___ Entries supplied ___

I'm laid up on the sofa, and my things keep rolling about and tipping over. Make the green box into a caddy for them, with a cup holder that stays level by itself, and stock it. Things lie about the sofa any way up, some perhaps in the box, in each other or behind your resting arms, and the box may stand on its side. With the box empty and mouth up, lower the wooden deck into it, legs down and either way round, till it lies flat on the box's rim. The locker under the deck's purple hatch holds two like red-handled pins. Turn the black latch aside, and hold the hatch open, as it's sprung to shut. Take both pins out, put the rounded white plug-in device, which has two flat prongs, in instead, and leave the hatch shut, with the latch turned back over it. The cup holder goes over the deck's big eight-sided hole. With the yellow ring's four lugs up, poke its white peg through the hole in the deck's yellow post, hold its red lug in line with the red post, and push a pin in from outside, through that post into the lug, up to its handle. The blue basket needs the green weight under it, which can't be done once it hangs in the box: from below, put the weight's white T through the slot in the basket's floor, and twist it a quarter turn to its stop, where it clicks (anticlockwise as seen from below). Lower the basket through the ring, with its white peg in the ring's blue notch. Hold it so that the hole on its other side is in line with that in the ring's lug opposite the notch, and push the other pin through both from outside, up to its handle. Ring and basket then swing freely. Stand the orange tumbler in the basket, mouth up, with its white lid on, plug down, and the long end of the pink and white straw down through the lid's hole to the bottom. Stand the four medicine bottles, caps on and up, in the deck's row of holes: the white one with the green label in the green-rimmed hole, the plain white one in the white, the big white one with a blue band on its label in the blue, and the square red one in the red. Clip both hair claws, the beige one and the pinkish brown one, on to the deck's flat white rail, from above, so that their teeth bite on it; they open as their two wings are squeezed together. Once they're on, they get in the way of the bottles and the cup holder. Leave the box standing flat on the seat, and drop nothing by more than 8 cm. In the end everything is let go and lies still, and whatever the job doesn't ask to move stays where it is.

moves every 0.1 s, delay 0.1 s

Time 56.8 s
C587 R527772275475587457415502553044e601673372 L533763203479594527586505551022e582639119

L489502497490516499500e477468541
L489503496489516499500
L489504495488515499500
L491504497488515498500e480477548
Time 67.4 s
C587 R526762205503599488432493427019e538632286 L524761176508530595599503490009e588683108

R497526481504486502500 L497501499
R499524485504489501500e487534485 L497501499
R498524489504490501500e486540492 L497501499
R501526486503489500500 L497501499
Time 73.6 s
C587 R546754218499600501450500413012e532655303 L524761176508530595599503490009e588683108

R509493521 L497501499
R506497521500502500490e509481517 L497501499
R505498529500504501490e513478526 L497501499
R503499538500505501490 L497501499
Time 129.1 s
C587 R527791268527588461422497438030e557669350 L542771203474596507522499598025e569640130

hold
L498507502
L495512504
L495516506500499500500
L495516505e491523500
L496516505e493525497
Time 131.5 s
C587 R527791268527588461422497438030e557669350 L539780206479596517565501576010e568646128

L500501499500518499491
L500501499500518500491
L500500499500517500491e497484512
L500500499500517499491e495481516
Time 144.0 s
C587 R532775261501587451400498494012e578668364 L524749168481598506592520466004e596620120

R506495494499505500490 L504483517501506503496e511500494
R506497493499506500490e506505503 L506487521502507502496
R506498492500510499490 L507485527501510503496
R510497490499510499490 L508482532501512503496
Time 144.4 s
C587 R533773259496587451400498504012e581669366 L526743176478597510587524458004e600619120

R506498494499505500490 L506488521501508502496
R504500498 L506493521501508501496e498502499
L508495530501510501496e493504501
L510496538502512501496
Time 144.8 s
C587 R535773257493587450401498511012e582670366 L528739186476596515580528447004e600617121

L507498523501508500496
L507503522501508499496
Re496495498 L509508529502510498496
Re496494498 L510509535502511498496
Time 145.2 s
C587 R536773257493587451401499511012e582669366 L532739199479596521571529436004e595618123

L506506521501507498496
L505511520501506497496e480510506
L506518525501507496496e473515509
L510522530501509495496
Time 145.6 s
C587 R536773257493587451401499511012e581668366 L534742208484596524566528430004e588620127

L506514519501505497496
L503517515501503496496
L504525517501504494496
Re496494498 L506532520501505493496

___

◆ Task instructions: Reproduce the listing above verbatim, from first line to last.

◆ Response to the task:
I'm laid up on the sofa, and my things keep rolling about and tipping over. Make the green box into a caddy for them, with a cup holder that stays level by itself, and stock it. Things lie about the sofa any way up, some perhaps in the box, in each other or behind your resting arms, and the box may stand on its side. With the box empty and mouth up, lower the wooden deck into it, legs down and either way round, till it lies flat on the box's rim. The locker under the deck's purple hatch holds two like red-handled pins. Turn the black latch aside, and hold the hatch open, as it's sprung to shut. Take both pins out, put the rounded white plug-in device, which has two flat prongs, in instead, and leave the hatch shut, with the latch turned back over it. The cup holder goes over the deck's big eight-sided hole. With the yellow ring's four lugs up, poke its white peg through the hole in the deck's yellow post, hold its red lug in line with the red post, and push a pin in from outside, through that post into the lug, up to its handle. The blue basket needs the green weight under it, which can't be done once it hangs in the box: from below, put the weight's white T through the slot in the basket's floor, and twist it a quarter turn to its stop, where it clicks (anticlockwise as seen from below). Lower the basket through the ring, with its white peg in the ring's blue notch. Hold it so that the hole on its other side is in line with that in the ring's lug opposite the notch, and push the other pin through both from outside, up to its handle. Ring and basket then swing freely. Stand the orange tumbler in the basket, mouth up, with its white lid on, plug down, and the long end of the pink and white straw down through the lid's hole to the bottom. Stand the four medicine bottles, caps on and up, in the deck's row of holes: the white one with the green label in the green-rimmed hole, the plain white one in the white, the big white one with a blue band on its label in the blue, and the square red one in the red. Clip both hair claws, the beige one and the pinkish brown one, on to the deck's flat white rail, from above, so that their teeth bite on it; they open as their two wings are squeezed together. Once they're on, they get in the way of the bottles and the cup holder. Leave the box standing flat on the seat, and drop nothing by more than 8 cm. In the end everything is let go and lies still, and whatever the job doesn't ask to move stays where it is.

moves every 0.1 s, delay 0.1 s

Time 56.8 s
C587 R527772275475587457415502553044e601673372 L533763203479594527586505551022e582639119

L489502497490516499500e477468541
L489503496489516499500
L489504495488515499500
L491504497488515498500e480477548
Time 67.4 s
C587 R526762205503599488432493427019e538632286 L524761176508530595599503490009e588683108

R497526481504486502500 L497501499
R499524485504489501500e487534485 L497501499
R498524489504490501500e486540492 L497501499
R501526486503489500500 L497501499
Time 73.6 s
C587 R546754218499600501450500413012e532655303 L524761176508530595599503490009e588683108

R509493521 L497501499
R506497521500502500490e509481517 L497501499
R505498529500504501490e513478526 L497501499
R503499538500505501490 L497501499
Time 129.1 s
C587 R527791268527588461422497438030e557669350 L542771203474596507522499598025e569640130

hold
L498507502
L495512504
L495516506500499500500
L495516505e491523500
L496516505e493525497
Time 131.5 s
C587 R527791268527588461422497438030e557669350 L539780206479596517565501576010e568646128

L500501499500518499491
L500501499500518500491
L500500499500517500491e497484512
L500500499500517499491e495481516
Time 144.0 s
C587 R532775261501587451400498494012e578668364 L524749168481598506592520466004e596620120

R506495494499505500490 L504483517501506503496e511500494
R506497493499506500490e506505503 L506487521502507502496
R506498492500510499490 L507485527501510503496
R510497490499510499490 L508482532501512503496
Time 144.4 s
C587 R533773259496587451400498504012e581669366 L526743176478597510587524458004e600619120

R506498494499505500490 L506488521501508502496
R504500498 L506493521501508501496e498502499
L508495530501510501496e493504501
L510496538502512501496
Time 144.8 s
C587 R535773257493587450401498511012e582670366 L528739186476596515580528447004e600617121

L507498523501508500496
L507503522501508499496
Re496495498 L509508529502510498496
Re496494498 L510509535502511498496
Time 145.2 s
C587 R536773257493587451401499511012e582669366 L532739199479596521571529436004e595618123

L506506521501507498496
L505511520501506497496e480510506
L506518525501507496496e473515509
L510522530501509495496
Time 145.6 s
C587 R536773257493587451401499511012e581668366 L534742208484596524566528430004e588620127

L506514519501505497496
L503517515501503496496
L504525517501504494496
Re496494498 L506532520501505493496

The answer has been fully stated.